Kavli Affiliate: Max Tegmark
| First 5 Authors: Joshua Engels, Isaac Liao, Eric J. Michaud, Wes Gurnee, Max Tegmark
| Summary:
Recent work has proposed the linear representation hypothesis: that language
models perform computation by manipulating one-dimensional representations of
concepts ("features") in activation space. In contrast, we explore whether some
language model representations may be inherently multi-dimensional. We begin by
developing a rigorous definition of irreducible multi-dimensional features
based on whether they can be decomposed into either independent or
non-co-occurring lower-dimensional features. Motivated by these definitions, we
design a scalable method that uses sparse autoencoders to automatically find
multi-dimensional features in GPT-2 and Mistral 7B. These auto-discovered
features include strikingly interpretable examples, e.g. circular features
representing days of the week and months of the year.
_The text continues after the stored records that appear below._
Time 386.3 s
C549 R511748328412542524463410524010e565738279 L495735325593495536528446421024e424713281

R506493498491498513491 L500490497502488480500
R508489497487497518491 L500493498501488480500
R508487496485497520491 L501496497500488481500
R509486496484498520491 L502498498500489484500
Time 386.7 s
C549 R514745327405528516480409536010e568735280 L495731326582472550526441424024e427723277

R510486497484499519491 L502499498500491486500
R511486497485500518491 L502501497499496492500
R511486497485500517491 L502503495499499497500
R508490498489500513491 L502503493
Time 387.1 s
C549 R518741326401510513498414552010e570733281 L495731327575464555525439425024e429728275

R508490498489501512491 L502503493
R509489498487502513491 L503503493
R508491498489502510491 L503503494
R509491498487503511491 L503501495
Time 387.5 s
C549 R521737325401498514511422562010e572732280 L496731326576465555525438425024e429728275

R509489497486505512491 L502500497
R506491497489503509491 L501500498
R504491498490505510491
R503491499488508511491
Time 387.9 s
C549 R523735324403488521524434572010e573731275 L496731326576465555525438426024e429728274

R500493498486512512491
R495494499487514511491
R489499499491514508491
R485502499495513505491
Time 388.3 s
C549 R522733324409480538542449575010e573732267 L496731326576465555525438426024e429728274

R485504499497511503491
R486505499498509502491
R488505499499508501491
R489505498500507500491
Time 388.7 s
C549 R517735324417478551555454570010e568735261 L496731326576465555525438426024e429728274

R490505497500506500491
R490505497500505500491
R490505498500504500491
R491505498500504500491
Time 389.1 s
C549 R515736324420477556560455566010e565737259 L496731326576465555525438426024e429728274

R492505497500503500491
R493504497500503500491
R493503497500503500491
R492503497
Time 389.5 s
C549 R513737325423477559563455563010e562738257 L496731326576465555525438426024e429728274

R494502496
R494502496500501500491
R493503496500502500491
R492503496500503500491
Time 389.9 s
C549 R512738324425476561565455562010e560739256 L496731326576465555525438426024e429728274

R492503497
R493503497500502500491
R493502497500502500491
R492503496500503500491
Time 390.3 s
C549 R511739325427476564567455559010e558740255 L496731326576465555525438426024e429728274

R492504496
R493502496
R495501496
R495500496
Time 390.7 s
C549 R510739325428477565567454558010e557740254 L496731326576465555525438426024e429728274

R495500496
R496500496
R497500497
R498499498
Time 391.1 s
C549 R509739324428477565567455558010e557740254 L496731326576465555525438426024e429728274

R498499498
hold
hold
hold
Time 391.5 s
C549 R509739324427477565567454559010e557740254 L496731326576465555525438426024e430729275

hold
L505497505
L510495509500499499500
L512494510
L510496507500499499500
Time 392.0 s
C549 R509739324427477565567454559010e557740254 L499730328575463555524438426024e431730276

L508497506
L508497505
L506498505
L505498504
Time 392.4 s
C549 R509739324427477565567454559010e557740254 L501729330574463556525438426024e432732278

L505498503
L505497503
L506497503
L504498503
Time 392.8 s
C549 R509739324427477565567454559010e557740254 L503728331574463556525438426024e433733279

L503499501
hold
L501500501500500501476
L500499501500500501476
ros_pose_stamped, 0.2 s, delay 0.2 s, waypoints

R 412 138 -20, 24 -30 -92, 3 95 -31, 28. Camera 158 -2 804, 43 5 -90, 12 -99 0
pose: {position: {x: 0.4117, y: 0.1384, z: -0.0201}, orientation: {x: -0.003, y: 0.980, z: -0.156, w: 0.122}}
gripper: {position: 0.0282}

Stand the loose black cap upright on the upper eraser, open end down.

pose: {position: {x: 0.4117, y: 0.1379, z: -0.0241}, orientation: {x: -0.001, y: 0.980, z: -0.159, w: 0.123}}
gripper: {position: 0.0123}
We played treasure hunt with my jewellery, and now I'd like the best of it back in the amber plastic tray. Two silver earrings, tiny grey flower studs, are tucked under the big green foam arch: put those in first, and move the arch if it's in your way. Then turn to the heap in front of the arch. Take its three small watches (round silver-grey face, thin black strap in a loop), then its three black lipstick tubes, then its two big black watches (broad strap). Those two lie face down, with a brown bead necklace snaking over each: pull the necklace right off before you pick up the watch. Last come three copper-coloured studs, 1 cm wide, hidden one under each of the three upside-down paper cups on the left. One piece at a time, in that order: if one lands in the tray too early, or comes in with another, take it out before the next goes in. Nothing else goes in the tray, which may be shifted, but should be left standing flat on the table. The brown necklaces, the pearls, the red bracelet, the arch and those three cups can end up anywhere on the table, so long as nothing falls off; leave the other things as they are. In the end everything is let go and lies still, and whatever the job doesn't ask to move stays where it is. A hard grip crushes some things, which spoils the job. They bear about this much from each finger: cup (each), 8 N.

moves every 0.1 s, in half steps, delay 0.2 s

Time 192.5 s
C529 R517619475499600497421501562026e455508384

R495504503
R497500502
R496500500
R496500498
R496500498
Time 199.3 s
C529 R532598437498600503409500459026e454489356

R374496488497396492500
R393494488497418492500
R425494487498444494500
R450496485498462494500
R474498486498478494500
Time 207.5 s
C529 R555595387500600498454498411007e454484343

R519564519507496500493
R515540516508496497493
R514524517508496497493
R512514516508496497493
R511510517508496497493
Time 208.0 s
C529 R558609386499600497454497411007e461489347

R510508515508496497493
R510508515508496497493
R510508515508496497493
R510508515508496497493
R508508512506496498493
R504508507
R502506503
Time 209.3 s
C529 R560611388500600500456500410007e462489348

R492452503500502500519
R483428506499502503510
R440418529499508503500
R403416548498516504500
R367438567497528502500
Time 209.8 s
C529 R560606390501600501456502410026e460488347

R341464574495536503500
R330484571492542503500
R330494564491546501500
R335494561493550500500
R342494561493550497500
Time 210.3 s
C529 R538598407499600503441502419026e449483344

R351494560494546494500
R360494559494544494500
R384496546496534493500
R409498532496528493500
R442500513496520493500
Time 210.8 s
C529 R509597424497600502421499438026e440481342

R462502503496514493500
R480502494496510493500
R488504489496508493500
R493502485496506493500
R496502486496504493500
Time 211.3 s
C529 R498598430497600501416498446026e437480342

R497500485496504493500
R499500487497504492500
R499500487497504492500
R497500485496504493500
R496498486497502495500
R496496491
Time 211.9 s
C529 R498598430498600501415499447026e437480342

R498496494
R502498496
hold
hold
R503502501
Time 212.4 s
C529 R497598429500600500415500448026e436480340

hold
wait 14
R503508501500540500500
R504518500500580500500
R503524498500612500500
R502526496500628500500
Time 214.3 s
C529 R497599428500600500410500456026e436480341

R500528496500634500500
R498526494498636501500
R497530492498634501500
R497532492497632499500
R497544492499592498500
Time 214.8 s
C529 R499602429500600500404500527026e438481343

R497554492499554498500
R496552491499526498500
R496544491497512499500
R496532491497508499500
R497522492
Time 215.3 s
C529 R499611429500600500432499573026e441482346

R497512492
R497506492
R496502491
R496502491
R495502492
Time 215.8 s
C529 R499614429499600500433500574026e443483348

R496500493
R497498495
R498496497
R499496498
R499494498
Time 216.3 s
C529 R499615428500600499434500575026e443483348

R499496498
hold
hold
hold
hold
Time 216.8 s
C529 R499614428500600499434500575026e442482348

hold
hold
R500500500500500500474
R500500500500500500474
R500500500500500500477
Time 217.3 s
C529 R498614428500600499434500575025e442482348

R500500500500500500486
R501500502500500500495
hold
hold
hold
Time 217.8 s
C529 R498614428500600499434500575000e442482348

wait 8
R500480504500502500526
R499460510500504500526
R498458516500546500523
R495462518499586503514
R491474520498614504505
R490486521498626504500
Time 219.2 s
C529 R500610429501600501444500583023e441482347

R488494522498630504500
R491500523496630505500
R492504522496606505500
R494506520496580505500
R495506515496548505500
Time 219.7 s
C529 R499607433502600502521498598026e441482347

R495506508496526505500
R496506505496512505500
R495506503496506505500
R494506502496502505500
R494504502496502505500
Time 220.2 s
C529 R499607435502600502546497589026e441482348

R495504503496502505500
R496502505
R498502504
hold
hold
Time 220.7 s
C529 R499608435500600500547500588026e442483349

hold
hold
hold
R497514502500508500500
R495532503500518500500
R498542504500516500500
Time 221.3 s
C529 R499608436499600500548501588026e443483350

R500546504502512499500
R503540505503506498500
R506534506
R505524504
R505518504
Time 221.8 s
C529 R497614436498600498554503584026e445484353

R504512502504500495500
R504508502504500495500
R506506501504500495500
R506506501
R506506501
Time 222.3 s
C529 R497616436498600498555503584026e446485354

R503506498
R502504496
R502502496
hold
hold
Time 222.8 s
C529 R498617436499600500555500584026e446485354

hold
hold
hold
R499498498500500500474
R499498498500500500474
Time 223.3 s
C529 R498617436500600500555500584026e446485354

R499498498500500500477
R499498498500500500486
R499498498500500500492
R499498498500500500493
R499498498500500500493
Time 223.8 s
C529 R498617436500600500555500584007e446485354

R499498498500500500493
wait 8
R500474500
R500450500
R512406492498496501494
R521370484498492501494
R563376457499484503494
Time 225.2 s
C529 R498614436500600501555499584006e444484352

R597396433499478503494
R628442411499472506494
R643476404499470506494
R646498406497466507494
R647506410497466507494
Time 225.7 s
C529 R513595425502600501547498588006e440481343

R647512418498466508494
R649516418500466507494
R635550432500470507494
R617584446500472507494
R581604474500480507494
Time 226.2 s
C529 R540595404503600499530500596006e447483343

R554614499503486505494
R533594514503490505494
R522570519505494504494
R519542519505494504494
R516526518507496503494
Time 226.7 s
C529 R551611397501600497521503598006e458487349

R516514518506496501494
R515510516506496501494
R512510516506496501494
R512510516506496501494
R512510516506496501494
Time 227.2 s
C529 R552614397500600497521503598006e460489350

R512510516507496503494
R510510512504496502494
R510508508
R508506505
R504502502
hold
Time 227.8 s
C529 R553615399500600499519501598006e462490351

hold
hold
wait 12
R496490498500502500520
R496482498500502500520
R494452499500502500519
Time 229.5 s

We identify tasks where
these exact circles are used to solve computational problems involving modular
arithmetic in days of the week and months of the year. Finally, we provide
evidence that these circular features are indeed the fundamental unit of
computation in these tasks with intervention experiments on Mistral 7B and
Llama 3 8B, and we find further circular representations by breaking down the
hidden states for these tasks into interpretable components.